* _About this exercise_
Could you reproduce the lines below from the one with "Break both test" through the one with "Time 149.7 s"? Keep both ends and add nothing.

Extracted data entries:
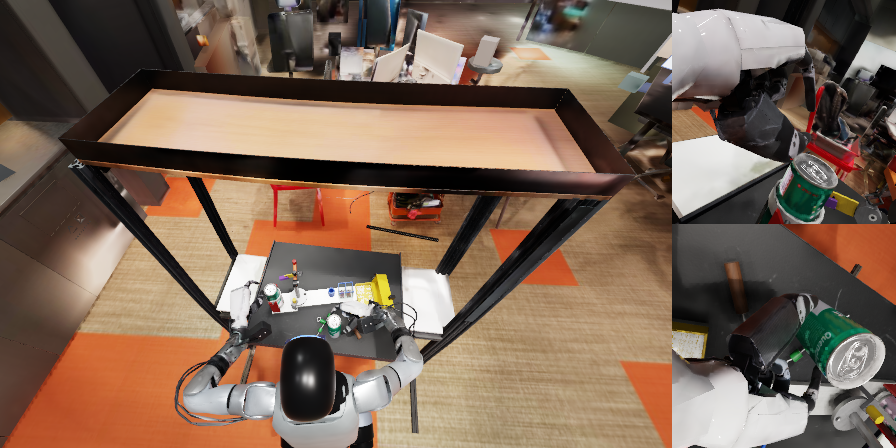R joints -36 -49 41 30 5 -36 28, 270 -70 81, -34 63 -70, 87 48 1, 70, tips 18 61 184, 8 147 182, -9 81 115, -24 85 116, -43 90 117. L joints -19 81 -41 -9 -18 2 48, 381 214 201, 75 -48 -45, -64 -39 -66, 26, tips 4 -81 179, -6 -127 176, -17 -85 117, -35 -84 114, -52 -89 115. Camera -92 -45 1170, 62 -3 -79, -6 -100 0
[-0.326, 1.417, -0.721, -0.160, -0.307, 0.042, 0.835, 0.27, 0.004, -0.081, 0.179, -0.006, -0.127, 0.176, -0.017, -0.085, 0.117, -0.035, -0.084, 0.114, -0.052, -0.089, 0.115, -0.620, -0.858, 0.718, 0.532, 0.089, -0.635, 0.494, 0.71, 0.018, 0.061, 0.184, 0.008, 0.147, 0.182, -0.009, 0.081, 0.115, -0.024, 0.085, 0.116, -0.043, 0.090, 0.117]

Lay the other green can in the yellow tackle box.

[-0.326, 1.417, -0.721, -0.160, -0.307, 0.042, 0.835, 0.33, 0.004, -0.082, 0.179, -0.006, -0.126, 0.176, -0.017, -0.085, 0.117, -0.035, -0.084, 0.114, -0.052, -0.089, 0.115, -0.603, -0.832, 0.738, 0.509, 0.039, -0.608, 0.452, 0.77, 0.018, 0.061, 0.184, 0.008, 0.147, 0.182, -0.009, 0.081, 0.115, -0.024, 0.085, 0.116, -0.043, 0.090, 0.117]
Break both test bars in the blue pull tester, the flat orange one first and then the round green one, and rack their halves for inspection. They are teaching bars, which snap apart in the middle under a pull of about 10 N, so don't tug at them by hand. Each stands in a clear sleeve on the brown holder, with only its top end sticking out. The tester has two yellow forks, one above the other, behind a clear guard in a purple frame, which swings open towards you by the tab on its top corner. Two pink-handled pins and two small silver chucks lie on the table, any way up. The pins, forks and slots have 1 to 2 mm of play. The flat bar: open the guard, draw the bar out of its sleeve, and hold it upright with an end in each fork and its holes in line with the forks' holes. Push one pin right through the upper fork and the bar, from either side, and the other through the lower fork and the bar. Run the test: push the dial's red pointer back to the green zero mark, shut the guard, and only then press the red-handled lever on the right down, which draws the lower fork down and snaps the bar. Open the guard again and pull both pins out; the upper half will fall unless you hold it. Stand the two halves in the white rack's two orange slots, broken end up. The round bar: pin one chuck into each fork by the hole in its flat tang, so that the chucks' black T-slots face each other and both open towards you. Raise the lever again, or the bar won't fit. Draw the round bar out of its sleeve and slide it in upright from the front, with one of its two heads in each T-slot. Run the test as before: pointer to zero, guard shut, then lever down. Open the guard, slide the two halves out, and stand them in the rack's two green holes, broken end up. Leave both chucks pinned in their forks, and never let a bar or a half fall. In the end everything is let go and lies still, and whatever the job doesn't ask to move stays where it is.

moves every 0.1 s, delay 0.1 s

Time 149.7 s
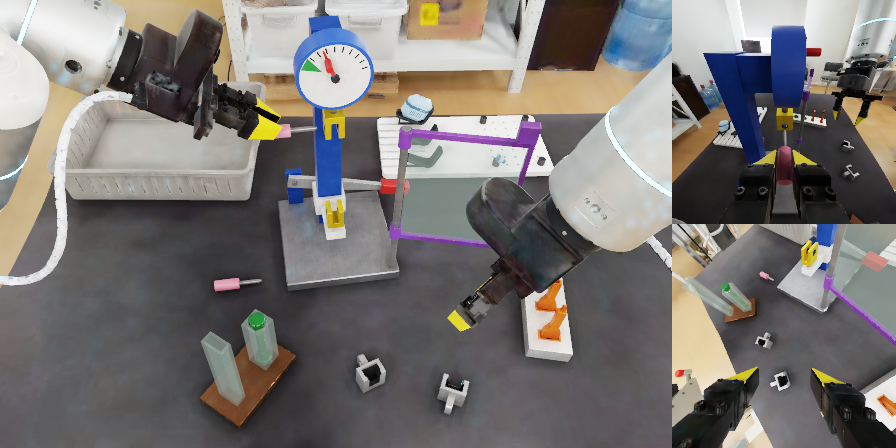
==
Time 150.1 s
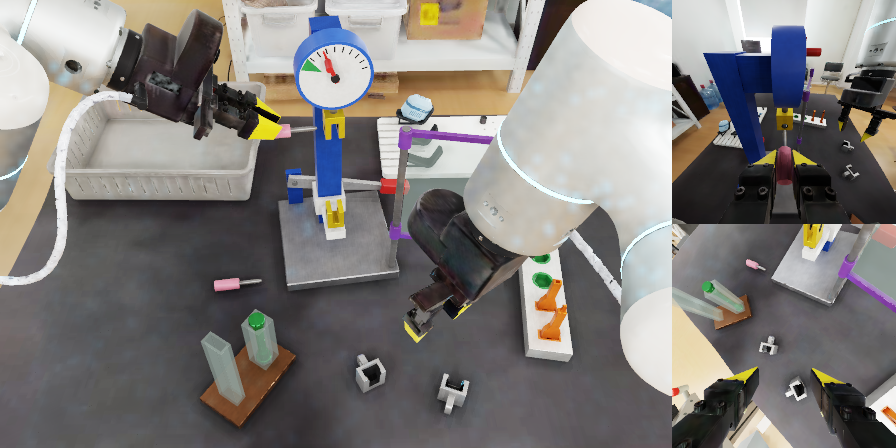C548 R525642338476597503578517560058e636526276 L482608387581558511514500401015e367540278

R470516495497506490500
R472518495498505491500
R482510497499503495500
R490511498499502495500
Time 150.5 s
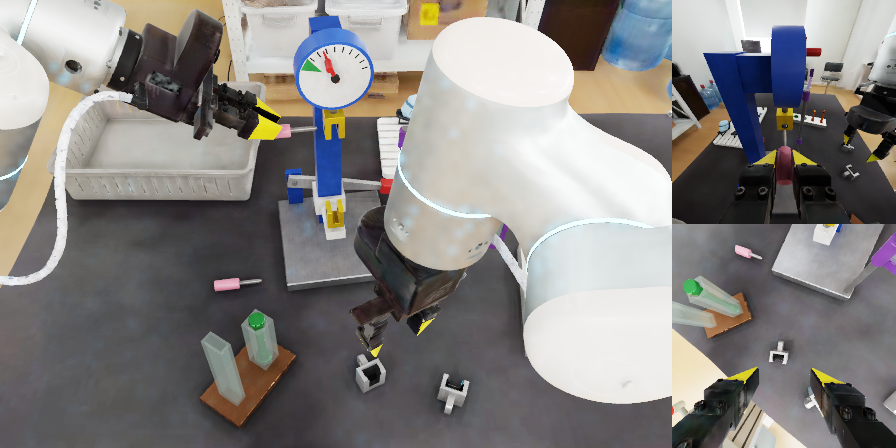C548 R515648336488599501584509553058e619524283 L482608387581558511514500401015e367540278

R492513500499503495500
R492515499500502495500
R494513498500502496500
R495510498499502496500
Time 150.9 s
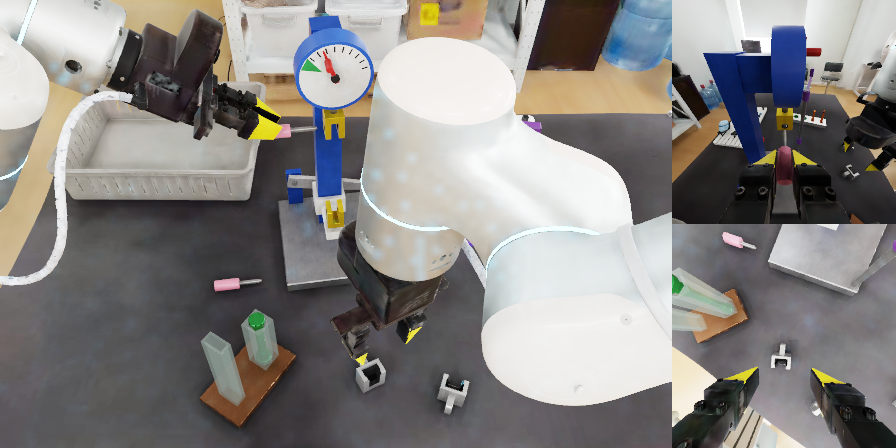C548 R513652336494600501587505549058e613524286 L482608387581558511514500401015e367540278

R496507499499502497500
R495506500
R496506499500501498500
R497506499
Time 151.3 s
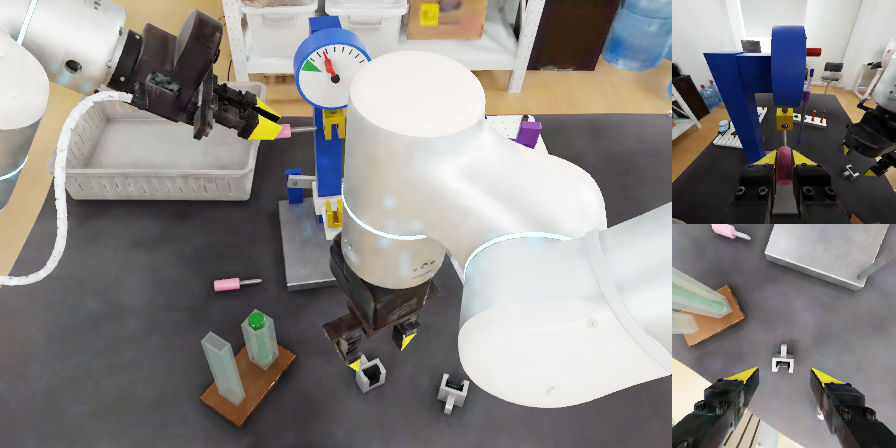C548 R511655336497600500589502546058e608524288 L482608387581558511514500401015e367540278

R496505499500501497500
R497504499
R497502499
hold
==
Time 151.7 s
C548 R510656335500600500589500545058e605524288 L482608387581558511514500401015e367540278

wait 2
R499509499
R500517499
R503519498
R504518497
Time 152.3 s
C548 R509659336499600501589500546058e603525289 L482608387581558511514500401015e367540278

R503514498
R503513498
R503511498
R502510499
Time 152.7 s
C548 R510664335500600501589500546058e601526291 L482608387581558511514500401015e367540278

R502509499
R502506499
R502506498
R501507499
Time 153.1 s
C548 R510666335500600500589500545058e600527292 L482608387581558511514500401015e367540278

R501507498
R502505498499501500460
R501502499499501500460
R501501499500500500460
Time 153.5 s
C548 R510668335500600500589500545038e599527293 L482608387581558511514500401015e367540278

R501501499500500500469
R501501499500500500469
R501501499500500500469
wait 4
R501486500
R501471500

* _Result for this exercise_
Break both test bars in the blue pull tester, the flat orange one first and then the round green one, and rack their halves for inspection. They are teaching bars, which snap apart in the middle under a pull of about 10 N, so don't tug at them by hand. Each stands in a clear sleeve on the brown holder, with only its top end sticking out. The tester has two yellow forks, one above the other, behind a clear guard in a purple frame, which swings open towards you by the tab on its top corner. Two pink-handled pins and two small silver chucks lie on the table, any way up. The pins, forks and slots have 1 to 2 mm of play. The flat bar: open the guard, draw the bar out of its sleeve, and hold it upright with an end in each fork and its holes in line with the forks' holes. Push one pin right through the upper fork and the bar, from either side, and the other through the lower fork and the bar. Run the test: push the dial's red pointer back to the green zero mark, shut the guard, and only then press the red-handled lever on the right down, which draws the lower fork down and snaps the bar. Open the guard again and pull both pins out; the upper half will fall unless you hold it. Stand the two halves in the white rack's two orange slots, broken end up. The round bar: pin one chuck into each fork by the hole in its flat tang, so that the chucks' black T-slots face each other and both open towards you. Raise the lever again, or the bar won't fit. Draw the round bar out of its sleeve and slide it in upright from the front, with one of its two heads in each T-slot. Run the test as before: pointer to zero, guard shut, then lever down. Open the guard, slide the two halves out, and stand them in the rack's two green holes, broken end up. Leave both chucks pinned in their forks, and never let a bar or a half fall. In the end everything is let go and lies still, and whatever the job doesn't ask to move stays where it is.

moves every 0.1 s, delay 0.1 s

Time 149.7 s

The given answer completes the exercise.